SafeTensors to GGUF Conversion#

This guide covers converting SafeTensors models (typically BERT and RoBERTa) to GGUF format using zonnx. SafeTensors is HuggingFace’s preferred serialization format for model weights.

Prerequisites#

zonnx installed (go install github.com/zerfoo/zonnx/cmd/zonnx@latest)
A HuggingFace model directory containing config.json and model.safetensors

Directory Structure#

zonnx expects a directory as input for SafeTensors conversion. The directory must contain:

model-dir/
  config.json           # required -- model configuration
  model.safetensors     # required -- model weights

The config.json provides architecture metadata (hidden size, layer count, attention heads, etc.) that zonnx maps to GGUF metadata keys. The model.safetensors file contains the weight tensors.

Step 1: Download a Model#

Download a model from HuggingFace. For example, to get FinBERT for financial sentiment analysis:

# Create a directory for the model
mkdir -p ./models/finbert

# Download config.json and model.safetensors
# (use the HuggingFace CLI, git clone, or manual download)
huggingface-cli download ProsusAI/finbert \
  --include config.json model.safetensors \
  --local-dir ./models/finbert

Verify the directory contents:

ls ./models/finbert/
# config.json  model.safetensors

Step 2: Convert to GGUF#

Run the convert command with --format safetensors and the appropriate --arch:

zonnx convert \
  --format safetensors \
  --arch bert \
  --output ./models/finbert.gguf \
  ./models/finbert/

Note that the input argument is the directory path, not the .safetensors file path.

config.json Fields and Metadata Mapping#

zonnx reads config.json and maps fields to GGUF metadata. For BERT and RoBERTa models, the following fields are mapped:

Standard Fields (All Architectures)#

config.json field	GGUF key
`hidden_size`	`{arch}.embedding_length`
`num_hidden_layers`	`{arch}.block_count`
`num_attention_heads`	`{arch}.attention.head_count`
`num_key_value_heads`	`{arch}.attention.head_count_kv`
`intermediate_size`	`{arch}.feed_forward_length`
`vocab_size`	`{arch}.vocab_size`
`max_position_embeddings`	`{arch}.context_length`

BERT/RoBERTa-Specific Fields#

config.json field	GGUF key
`layer_norm_eps`	`{arch}.attention.layer_norm_epsilon`
`num_labels`	`{arch}.num_labels`
(auto)	`{arch}.pooler_type` = `"cls"`

If num_labels is not present in config.json but id2label is, zonnx derives the label count from the id2label mapping.

Supported Data Types#

zonnx handles these SafeTensors data types:

SafeTensors dtype	GGUF dtype
`F32`	Float32
`F16`	Float16
`BF16`	BFloat16

Non-float tensors (e.g., position_ids with int64 dtype) are skipped automatically during conversion.

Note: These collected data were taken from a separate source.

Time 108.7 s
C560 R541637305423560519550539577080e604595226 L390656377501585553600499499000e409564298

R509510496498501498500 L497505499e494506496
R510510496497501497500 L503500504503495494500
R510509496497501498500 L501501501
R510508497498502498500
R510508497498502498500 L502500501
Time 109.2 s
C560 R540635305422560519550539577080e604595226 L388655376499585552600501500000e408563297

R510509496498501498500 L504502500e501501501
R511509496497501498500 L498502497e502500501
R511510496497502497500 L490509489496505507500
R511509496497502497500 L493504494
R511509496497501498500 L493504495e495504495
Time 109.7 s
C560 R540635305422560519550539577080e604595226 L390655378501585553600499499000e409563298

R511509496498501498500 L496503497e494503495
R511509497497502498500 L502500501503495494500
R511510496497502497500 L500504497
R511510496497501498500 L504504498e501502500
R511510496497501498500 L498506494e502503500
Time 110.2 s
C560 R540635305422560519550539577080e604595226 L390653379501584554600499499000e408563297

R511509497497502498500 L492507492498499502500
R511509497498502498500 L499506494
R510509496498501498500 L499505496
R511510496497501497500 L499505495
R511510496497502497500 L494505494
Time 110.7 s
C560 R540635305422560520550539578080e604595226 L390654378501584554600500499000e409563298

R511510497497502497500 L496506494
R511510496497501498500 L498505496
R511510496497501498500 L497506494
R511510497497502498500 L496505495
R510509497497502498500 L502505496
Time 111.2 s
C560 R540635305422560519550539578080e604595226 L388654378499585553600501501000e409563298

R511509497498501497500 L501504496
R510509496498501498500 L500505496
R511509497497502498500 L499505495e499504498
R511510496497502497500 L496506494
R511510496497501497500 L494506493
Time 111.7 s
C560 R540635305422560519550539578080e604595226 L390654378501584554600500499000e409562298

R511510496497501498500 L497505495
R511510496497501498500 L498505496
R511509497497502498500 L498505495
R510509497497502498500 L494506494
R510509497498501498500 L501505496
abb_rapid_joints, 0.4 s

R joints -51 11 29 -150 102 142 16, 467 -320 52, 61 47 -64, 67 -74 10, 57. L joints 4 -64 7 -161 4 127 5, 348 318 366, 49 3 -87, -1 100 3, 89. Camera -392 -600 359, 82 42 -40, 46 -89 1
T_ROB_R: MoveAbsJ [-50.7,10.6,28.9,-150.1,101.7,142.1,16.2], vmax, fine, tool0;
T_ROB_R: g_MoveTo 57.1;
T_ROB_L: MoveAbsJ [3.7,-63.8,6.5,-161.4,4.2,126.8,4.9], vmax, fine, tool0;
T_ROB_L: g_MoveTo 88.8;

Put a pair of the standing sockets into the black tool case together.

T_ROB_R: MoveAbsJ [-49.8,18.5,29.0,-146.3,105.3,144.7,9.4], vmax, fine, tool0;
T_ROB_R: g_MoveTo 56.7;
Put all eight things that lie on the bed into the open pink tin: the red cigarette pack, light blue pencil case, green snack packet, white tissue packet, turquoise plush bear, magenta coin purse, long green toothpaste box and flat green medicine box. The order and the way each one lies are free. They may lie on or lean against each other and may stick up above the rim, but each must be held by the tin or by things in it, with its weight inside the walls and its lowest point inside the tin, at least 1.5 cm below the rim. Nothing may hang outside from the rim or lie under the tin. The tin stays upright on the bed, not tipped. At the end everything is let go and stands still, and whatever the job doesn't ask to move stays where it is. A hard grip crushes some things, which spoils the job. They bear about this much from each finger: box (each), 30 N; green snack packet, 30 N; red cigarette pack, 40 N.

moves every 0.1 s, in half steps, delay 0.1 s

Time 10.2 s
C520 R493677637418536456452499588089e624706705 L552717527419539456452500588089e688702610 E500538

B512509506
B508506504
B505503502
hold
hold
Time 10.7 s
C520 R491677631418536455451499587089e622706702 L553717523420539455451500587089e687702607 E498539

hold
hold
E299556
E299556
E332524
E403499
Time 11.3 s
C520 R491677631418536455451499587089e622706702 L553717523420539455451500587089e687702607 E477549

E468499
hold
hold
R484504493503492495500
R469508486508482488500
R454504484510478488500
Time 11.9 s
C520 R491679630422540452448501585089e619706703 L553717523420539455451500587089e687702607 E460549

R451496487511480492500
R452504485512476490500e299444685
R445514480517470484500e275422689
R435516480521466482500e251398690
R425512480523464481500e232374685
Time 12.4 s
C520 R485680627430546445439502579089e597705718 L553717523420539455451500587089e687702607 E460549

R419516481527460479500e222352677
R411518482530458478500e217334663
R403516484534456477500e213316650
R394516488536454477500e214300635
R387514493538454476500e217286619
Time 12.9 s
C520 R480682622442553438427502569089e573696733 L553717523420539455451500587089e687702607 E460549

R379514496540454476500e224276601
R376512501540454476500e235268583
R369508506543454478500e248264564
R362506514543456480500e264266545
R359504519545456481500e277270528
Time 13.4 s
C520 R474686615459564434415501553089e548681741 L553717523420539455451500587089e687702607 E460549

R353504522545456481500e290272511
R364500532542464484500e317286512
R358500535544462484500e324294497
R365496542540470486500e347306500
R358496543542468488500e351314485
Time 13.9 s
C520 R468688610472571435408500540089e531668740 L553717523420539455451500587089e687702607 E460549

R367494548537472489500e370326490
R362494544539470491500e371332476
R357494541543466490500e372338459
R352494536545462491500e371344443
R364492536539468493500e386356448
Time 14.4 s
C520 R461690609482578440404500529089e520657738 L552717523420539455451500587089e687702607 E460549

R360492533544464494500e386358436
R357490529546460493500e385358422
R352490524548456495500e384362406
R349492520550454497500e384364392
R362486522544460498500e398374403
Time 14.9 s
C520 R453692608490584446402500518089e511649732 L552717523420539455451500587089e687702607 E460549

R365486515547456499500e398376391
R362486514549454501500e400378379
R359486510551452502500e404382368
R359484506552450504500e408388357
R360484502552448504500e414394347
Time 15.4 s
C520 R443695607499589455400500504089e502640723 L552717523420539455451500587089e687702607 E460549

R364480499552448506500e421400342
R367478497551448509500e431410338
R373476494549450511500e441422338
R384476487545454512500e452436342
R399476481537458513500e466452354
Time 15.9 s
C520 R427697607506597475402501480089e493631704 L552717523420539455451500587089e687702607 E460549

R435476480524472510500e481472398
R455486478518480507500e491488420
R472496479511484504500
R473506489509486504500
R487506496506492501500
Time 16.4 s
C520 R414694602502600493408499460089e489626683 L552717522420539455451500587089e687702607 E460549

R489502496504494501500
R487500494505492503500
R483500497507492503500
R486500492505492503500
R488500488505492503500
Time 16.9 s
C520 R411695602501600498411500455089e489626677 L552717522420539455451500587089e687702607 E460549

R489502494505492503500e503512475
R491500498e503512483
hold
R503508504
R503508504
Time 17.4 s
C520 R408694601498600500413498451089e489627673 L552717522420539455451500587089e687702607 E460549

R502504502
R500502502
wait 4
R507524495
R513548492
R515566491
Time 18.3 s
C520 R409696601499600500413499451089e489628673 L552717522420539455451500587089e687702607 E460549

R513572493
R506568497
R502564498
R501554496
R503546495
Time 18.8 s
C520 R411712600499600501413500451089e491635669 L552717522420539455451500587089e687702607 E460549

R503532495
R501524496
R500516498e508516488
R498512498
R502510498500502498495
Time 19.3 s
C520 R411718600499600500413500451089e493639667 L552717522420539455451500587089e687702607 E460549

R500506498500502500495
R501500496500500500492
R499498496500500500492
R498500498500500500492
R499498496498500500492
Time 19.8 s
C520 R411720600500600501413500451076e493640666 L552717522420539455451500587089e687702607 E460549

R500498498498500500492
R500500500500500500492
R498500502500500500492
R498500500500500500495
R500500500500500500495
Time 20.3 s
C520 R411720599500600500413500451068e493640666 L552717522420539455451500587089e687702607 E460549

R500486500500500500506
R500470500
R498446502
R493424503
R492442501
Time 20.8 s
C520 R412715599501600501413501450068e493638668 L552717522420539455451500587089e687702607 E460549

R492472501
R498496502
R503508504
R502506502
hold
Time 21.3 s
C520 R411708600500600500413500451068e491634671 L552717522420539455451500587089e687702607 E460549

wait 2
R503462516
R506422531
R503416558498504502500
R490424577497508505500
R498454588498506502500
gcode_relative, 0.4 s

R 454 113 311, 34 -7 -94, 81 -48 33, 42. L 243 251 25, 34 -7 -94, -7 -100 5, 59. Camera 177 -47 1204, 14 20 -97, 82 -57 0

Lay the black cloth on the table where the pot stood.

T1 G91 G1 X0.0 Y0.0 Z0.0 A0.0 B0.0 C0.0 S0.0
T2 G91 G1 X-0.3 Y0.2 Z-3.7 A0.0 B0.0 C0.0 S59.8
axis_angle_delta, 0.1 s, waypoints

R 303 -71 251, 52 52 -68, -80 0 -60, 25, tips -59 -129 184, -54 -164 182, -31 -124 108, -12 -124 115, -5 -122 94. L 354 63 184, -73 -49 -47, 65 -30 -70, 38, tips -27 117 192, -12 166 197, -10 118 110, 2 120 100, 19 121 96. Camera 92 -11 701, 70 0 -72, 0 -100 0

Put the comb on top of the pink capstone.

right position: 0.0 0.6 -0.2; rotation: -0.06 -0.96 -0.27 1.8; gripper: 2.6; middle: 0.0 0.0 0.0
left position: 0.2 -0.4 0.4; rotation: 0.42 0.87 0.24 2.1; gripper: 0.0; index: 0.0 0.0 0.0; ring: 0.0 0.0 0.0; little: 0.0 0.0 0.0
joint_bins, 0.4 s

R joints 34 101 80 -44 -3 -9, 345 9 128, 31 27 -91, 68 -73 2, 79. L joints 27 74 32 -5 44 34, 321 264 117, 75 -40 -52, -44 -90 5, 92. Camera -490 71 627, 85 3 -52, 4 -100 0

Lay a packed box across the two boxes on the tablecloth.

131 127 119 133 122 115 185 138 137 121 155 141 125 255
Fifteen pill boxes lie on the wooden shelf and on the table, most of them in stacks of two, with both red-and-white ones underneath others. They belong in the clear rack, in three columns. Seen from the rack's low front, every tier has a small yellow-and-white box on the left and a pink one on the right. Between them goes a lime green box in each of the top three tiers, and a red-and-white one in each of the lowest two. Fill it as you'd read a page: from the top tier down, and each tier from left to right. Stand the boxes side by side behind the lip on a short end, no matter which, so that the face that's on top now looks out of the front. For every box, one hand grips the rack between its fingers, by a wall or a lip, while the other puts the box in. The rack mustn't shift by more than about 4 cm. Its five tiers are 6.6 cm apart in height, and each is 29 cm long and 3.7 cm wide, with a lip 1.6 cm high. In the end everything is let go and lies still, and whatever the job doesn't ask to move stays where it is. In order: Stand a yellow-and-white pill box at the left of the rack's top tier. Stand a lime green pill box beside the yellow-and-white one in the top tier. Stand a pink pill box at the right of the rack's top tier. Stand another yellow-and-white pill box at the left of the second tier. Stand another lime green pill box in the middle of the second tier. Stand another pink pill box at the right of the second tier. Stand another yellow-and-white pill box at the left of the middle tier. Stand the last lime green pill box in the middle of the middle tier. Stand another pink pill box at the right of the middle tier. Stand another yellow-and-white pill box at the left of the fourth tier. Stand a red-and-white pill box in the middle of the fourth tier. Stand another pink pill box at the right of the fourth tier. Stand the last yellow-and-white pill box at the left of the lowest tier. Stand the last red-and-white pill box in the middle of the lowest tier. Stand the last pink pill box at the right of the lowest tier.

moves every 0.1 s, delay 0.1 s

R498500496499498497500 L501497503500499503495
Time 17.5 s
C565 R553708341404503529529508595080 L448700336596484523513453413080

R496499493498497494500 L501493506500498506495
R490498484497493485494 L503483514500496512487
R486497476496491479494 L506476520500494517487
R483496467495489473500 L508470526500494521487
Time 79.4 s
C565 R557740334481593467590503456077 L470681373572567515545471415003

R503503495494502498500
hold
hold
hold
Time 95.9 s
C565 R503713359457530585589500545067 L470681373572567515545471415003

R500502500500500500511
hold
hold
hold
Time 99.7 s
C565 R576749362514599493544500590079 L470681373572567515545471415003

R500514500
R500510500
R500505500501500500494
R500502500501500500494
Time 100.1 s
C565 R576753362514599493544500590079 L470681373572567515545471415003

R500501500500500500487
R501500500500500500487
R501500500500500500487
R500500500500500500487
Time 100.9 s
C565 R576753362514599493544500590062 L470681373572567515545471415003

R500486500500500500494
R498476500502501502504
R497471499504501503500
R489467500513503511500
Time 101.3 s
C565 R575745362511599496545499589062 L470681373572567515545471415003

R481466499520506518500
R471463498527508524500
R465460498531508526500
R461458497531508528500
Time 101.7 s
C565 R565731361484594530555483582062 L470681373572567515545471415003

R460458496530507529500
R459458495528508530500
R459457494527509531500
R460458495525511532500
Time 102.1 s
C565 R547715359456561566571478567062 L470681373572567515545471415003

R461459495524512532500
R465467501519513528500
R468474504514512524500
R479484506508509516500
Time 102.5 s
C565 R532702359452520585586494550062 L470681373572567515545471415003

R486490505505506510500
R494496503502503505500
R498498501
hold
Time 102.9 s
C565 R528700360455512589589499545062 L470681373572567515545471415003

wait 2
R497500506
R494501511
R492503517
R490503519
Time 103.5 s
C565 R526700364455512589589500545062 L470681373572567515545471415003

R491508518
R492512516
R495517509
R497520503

End-to-End Example: FinBERT#

This example converts ProsusAI/finbert, a BERT model fine-tuned for financial sentiment classification.

1. Download the Model#

mkdir -p ./models/finbert
huggingface-cli download ProsusAI/finbert \
  --include config.json model.safetensors \
  --local-dir ./models/finbert

2. Inspect config.json#

A typical FinBERT config.json contains:

{
  "architectures": ["BertForSequenceClassification"],
  "hidden_size": 768,
  "num_hidden_layers": 12,
  "num_attention_heads": 12,
  "intermediate_size": 3072,
  "vocab_size": 30522,
  "max_position_embeddings": 512,
  "layer_norm_eps": 1e-12,
  "id2label": {
    "0": "positive",
    "1": "negative",
    "2": "neutral"
  }
}

zonnx maps these fields to GGUF metadata keys like bert.embedding_length, bert.block_count, bert.attention.head_count, etc. The three labels in id2label produce bert.num_labels = 3.

3. Convert#

zonnx convert \
  --format safetensors \
  --arch bert \
  --output ./models/finbert.gguf \
  ./models/finbert/

4. Verify#

zonnx inspect --pretty ./models/finbert.gguf

The output should show GGUF metadata with bert.* keys and all encoder layer tensors.

5. Use with Zerfoo#

zerfoo predict ./models/finbert.gguf --input "Revenue exceeded expectations this quarter"

RoBERTa Models#

RoBERTa conversion follows the same steps. Use --arch roberta:

zonnx convert \
  --format safetensors \
  --arch roberta \
  --output ./models/roberta.gguf \
  ./models/roberta-dir/

RoBERTa uses the same encoder layer structure as BERT. The --arch flag ensures tensor names are mapped using the roberta.encoder.layer.N.* prefix pattern.